In another league altogether are his Liturgical Songs of 2005 – a sequence which would make an admirable choice for any good choir wanting to avoid the inevitable Rachmaninov or Tchaikovsky Vespers. Chordal progressions are rich and unexpected; the layering and the abundant solo devotions keep us good company throughout. Again, the metaphysical dimension just evades Silvestrov. He might blame that on the choir, whom he pooh-pooed with a disgraceful display of pique when he took his bow; apparently he hadn't been satisfied with their dynamic levels at the rehearsal, but a professional saves the criticism for later. To me, this was as much of a vocal-richness thrill as the displays of the peerless Glinka Academic Cappella of St Petersburg.
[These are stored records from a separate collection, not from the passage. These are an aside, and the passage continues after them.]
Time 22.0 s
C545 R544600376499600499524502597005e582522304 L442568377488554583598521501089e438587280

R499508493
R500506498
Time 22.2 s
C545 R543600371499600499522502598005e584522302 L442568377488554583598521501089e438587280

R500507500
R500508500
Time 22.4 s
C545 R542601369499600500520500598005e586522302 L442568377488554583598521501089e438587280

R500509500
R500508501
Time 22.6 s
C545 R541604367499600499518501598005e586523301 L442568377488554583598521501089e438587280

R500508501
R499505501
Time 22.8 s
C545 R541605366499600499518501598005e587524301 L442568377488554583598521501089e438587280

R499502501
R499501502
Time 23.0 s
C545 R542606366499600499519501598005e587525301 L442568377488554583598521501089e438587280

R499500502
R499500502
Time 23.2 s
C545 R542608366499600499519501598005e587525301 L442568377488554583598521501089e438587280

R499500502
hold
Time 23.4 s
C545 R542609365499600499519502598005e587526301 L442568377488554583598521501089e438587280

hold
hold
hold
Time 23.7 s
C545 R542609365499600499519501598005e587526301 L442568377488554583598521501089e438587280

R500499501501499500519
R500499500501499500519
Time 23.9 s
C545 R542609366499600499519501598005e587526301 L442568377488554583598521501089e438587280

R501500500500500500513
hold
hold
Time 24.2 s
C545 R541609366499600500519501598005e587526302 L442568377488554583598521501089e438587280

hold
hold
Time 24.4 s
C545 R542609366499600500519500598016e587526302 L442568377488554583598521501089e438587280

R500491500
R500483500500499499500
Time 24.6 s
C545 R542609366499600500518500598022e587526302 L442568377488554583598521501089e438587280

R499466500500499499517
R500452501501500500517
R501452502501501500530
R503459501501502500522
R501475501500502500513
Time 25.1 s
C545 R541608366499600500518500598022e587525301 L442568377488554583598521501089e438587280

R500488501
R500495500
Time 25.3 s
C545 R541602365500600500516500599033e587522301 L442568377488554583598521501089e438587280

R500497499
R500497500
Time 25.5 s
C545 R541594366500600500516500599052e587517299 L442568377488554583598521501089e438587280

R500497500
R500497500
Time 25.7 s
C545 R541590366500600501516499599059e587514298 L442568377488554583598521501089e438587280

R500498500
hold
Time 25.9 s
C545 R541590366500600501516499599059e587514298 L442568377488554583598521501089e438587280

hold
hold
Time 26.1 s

No western choir could hope to match it; and the dimension of operatic voices, still able to blend perfectly as a whole, was spine-tingling in the individual contributions. Silvestrov redeemed his bad temper to a certain extent with a piano-solo encore on the cusp of audibility, only the playing saving the piece in question from Claydermanesque banality (pictured below). As for the mosaics, back within the city/town, you move in a dreamlike trance from one of the eight Unesco World Heritage sites to another, nothing daunted by the summer heat since the streets are shady, the distances minimal and other tourists largely absent (the Italians are at the sea in July, I was told, and maybe foreign visitors think cities are too hot in the summer; this one, which feels more like a friendly village, couldn't be more pleasant). They range from the astonishing domes of the two baptisteries, the smaller perhaps the most magical if not as naturalistic, and the intimacy of Galla Placidia's blue-and-gold Mausoleum to the golden cloudbursts of San Vitale.
Having just been saturated in the rainbow hues of Dante's Paradiso, I could well believe that in the peaceful last years of his life, an exile welcomed in Ravenna, he was influenced to translate the visual miracles he saw around him into gorgeous words. The quiet "Zona Dante," where his much-moved-about remains are contained in a pretty chapel, is another welcome place to retreat from the heat. He is, unquestionably, the town's local god; but the Ravenati are also very fond of King Theodoric the Goth, whose brief rule from 493 to 526 AC gave the place not only the wonders of Sant' Apollinare Nuovo and the Arian Baptistery but also a peaceful time in which various religious sects lived together in harmony before Justinian, who never came here, shed the blood of the Arian Christians. For that reason the much-loved benefactor, an outsider promoting tolerance, makes a very good unofficial patron saint for a festival of peace and harmony.